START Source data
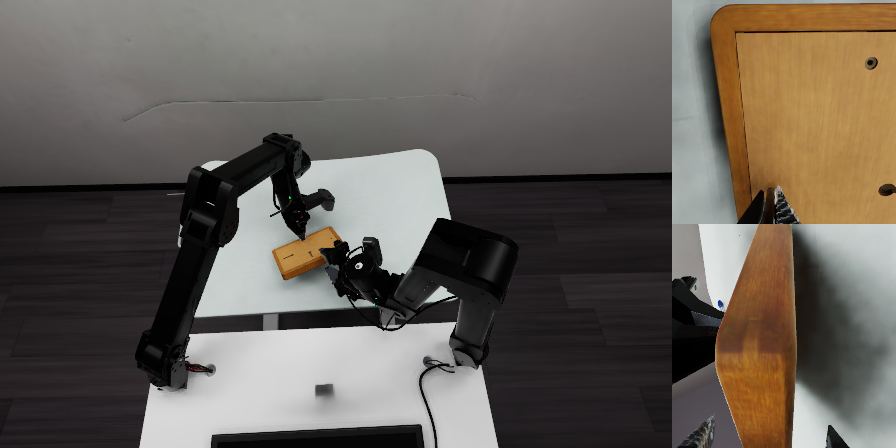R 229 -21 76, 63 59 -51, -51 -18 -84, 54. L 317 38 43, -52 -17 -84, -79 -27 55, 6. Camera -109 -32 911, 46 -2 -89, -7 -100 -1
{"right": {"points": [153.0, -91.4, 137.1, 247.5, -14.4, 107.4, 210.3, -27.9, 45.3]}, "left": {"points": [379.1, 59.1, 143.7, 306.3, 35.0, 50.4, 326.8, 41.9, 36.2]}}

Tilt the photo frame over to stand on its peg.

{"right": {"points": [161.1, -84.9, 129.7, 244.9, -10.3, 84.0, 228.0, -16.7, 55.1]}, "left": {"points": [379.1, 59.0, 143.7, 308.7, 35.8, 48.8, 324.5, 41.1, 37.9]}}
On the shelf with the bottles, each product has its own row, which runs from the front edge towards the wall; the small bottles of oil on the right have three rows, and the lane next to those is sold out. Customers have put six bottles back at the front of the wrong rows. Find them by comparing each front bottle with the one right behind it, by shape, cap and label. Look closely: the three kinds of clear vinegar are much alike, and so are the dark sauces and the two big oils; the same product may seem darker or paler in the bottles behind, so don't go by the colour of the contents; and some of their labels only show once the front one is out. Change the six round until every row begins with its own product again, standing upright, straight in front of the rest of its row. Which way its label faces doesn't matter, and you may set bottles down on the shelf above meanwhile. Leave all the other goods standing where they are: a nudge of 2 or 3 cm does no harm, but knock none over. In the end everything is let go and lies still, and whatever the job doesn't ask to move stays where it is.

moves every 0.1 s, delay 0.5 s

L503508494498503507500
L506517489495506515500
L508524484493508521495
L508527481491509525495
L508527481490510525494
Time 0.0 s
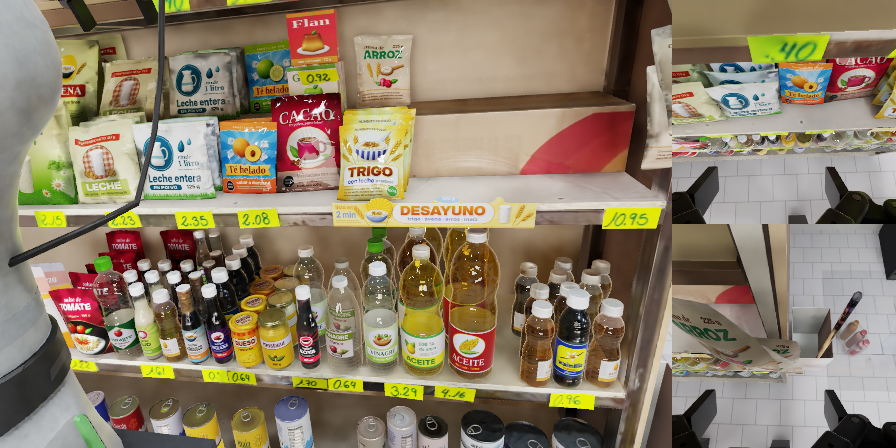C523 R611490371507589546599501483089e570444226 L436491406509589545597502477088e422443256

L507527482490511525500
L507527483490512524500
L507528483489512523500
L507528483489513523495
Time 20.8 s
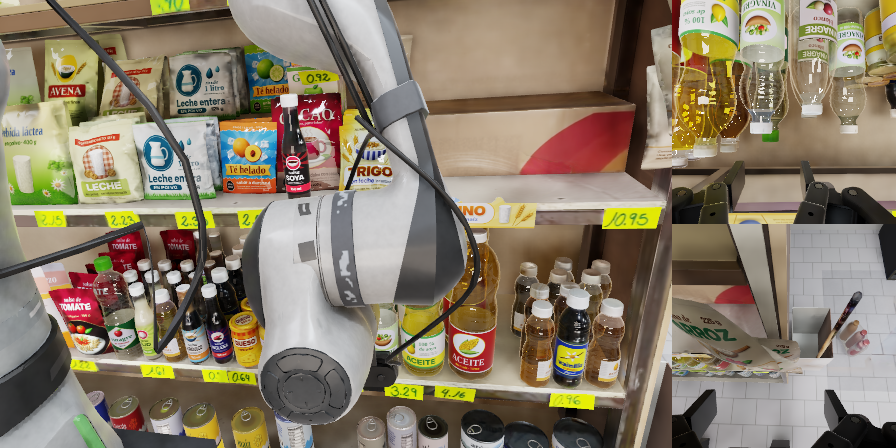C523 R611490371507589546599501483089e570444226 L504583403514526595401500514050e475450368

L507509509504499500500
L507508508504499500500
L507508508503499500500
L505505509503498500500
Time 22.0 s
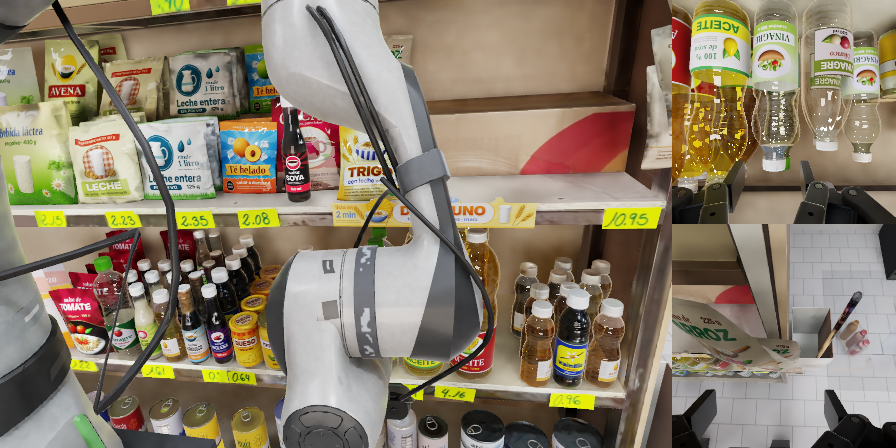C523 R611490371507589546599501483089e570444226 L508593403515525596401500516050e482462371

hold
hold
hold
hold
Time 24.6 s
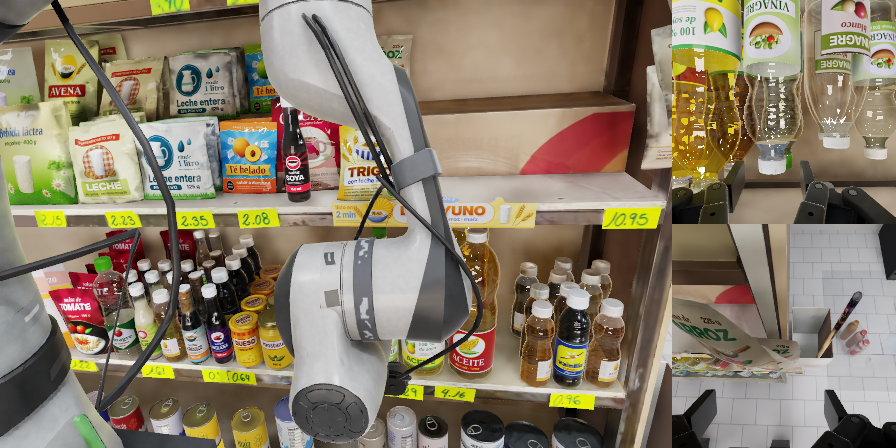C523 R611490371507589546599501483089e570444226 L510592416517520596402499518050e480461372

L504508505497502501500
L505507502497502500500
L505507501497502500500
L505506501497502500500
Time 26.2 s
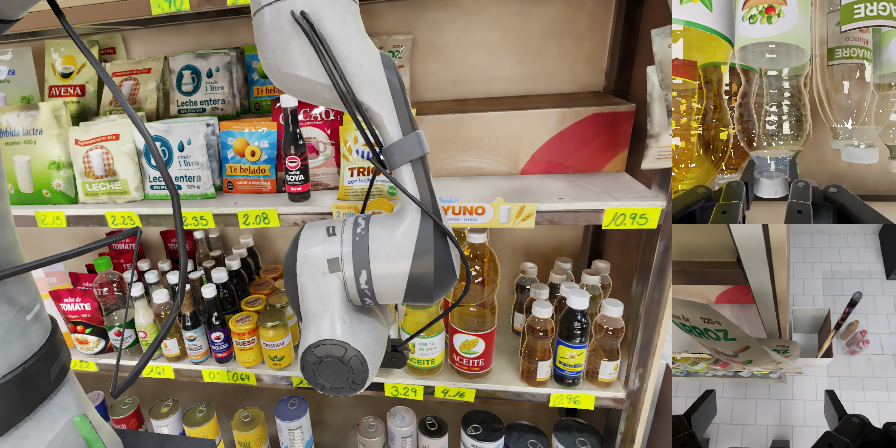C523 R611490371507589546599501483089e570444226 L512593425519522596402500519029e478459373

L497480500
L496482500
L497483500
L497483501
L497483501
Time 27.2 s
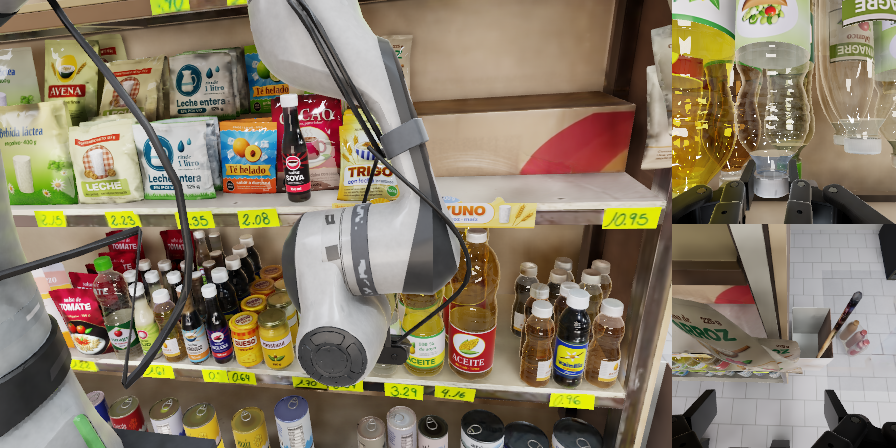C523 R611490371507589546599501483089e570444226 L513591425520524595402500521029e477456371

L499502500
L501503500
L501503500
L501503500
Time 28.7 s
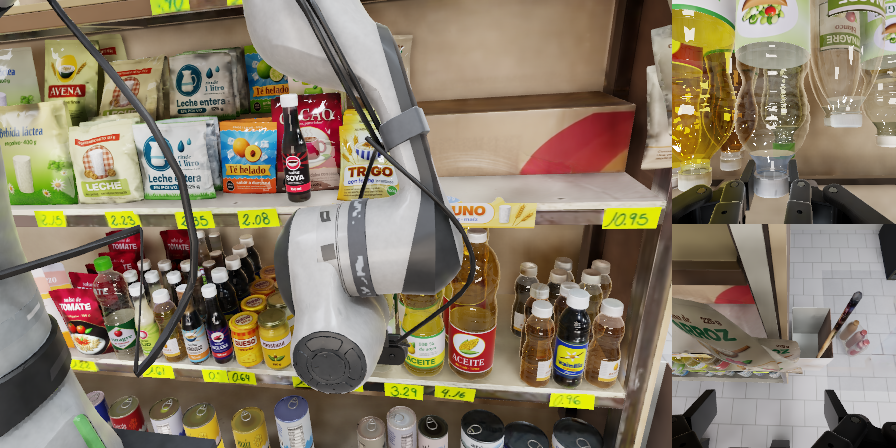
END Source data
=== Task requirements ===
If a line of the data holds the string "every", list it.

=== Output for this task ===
On the shelf with the bottles, each product has its own row, which runs from the front edge towards the wall; the small bottles of oil on the right have three rows, and the lane next to those is sold out. Customers have put six bottles back at the front of the wrong rows. Find them by comparing each front bottle with the one right behind it, by shape, cap and label. Look closely: the three kinds of clear vinegar are much alike, and so are the dark sauces and the two big oils; the same product may seem darker or paler in the bottles behind, so don't go by the colour of the contents; and some of their labels only show once the front one is out. Change the six round until every row begins with its own product again, standing upright, straight in front of the rest of its row. Which way its label faces doesn't matter, and you may set bottles down on the shelf above meanwhile. Leave all the other goods standing where they are: a nudge of 2 or 3 cm does no harm, but knock none over. In the end everything is let go and lies still, and whatever the job doesn't ask to move stays where it is.
moves every 0.1 s, delay 0.5 s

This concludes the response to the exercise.